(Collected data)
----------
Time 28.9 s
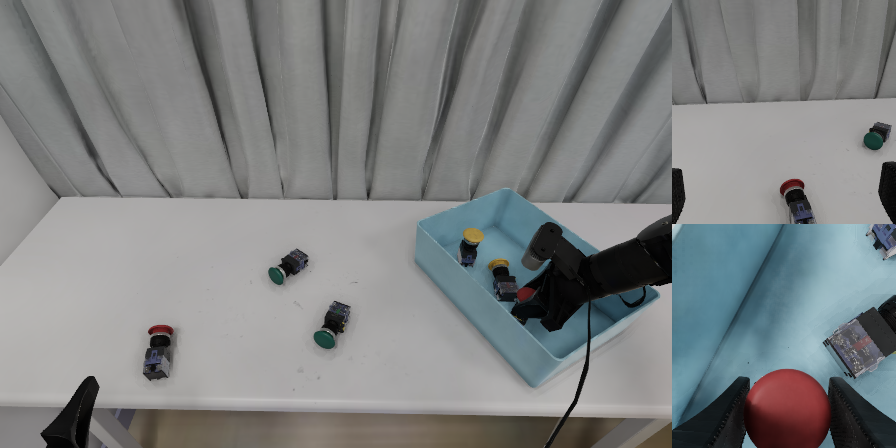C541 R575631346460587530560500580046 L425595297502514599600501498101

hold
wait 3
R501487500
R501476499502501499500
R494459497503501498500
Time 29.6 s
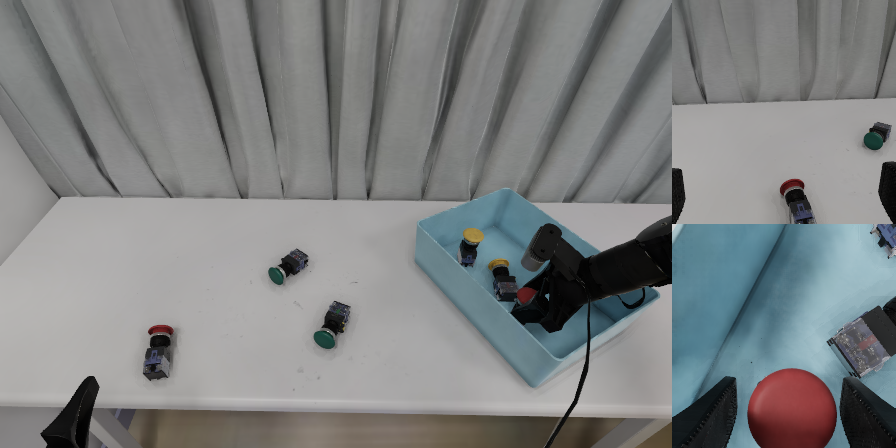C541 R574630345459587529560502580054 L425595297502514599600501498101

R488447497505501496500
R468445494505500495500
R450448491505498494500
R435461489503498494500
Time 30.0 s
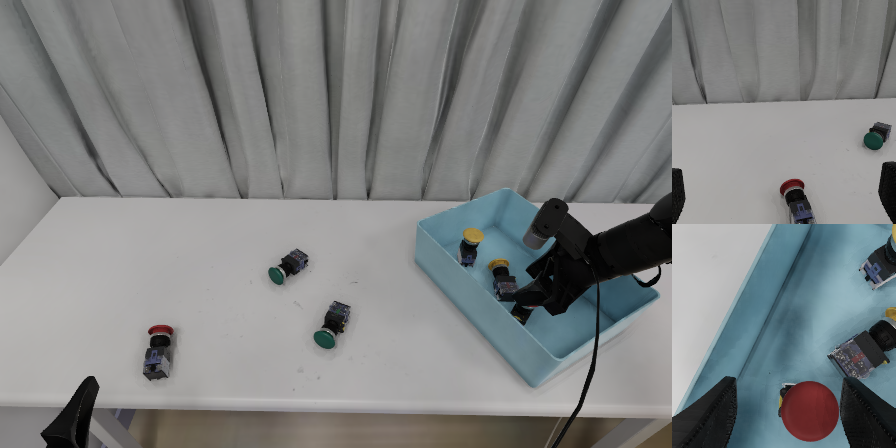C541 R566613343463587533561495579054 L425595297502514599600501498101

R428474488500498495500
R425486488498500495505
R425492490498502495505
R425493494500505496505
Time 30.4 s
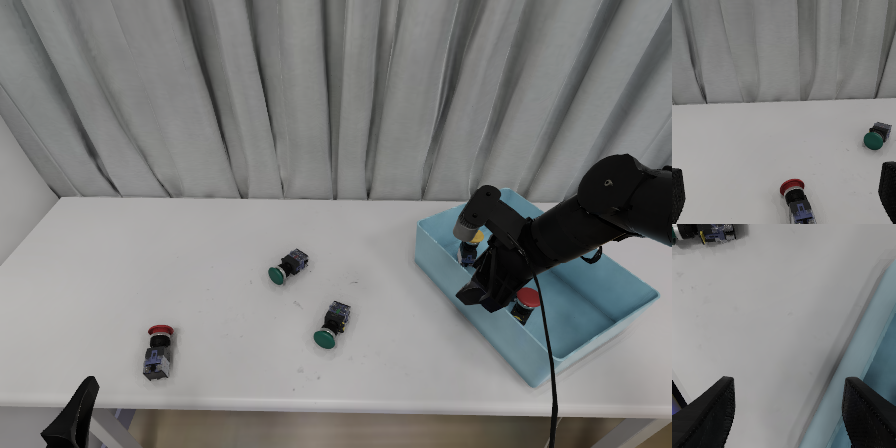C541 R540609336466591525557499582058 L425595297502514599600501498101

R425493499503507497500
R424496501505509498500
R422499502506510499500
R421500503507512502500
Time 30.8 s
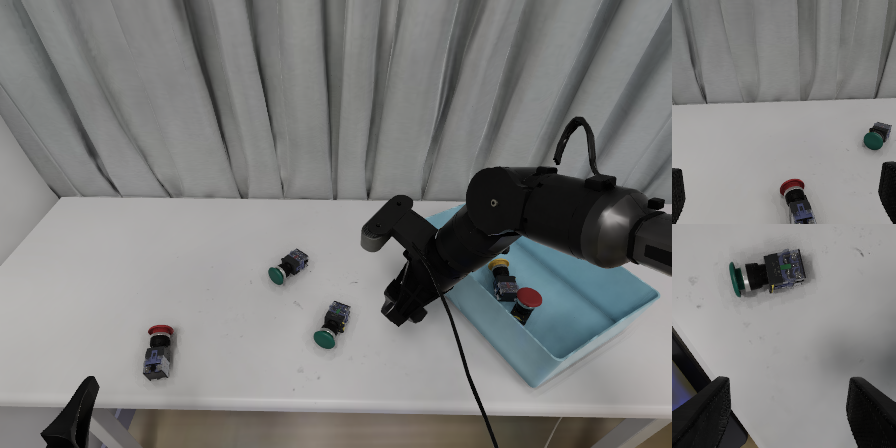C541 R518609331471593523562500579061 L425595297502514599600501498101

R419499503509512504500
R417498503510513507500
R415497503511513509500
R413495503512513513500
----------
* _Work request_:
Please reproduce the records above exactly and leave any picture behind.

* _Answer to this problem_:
Time 28.9 s
C541 R575631346460587530560500580046 L425595297502514599600501498101

hold
wait 3
R501487500
R501476499502501499500
R494459497503501498500
Time 29.6 s
C541 R574630345459587529560502580054 L425595297502514599600501498101

R488447497505501496500
R468445494505500495500
R450448491505498494500
R435461489503498494500
Time 30.0 s
C541 R566613343463587533561495579054 L425595297502514599600501498101

R428474488500498495500
R425486488498500495505
R425492490498502495505
R425493494500505496505
Time 30.4 s
C541 R540609336466591525557499582058 L425595297502514599600501498101

R425493499503507497500
R424496501505509498500
R422499502506510499500
R421500503507512502500
Time 30.8 s
C541 R518609331471593523562500579061 L425595297502514599600501498101

R419499503509512504500
R417498503510513507500
R415497503511513509500
R413495503512513513500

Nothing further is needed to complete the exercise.